The five principles have been clear for more than 20 years, and some district leaders have tried to put them into practice. But progressive interest groups keen to right wrongs against marginalized groups have largely ignored—or in some cases attacked—these principles, as they often worked against their vested interests. (The exception, Education Trust, picked up on transparent pupil-based budgeting and got a form of it written into California law).

Why has the progressive left looked the other way? Three reasons. First, there are juicier targets, like inequitable state school finance systems, that can be attacked more cheaply through litigation and can swing impressive amounts of money even if their results are often disappointing. Second, attacking institutionally-racist practices inside school districts would pit progressive groups against teachers unions and middle-class parents, who are key funders and allies in other matters. Third, a successful propaganda operation has cast parent choice and performance-based oversight as intrusions of market thinking, and steps toward taking the public out of public education—i.e., privatization.
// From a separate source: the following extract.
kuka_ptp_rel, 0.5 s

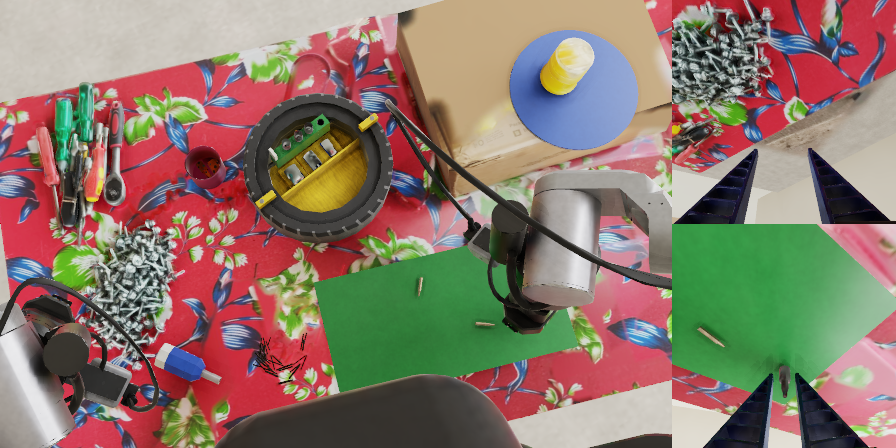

The third reason is the most harmful. It implicitly asserts(link is external) that the institutional biases identified above are part of a seamless web of arrangements that make up public education, and that any challenge to them threatens the whole. This can’t be true, since with these practices school districts can’t serve their core purpose of educating all children effectively. In other words, this is a failure to distinguish between the purposes of public education and the means or delivery system created to achieve those ends..

This does, however, raise the often-discussed question among many reformers, why can’t a politics of pro-school finance reform and pro-structural reform emerge, since a lot of people, myself included, support both and school finance is remarkably inequitable. But perhaps the question answers itself.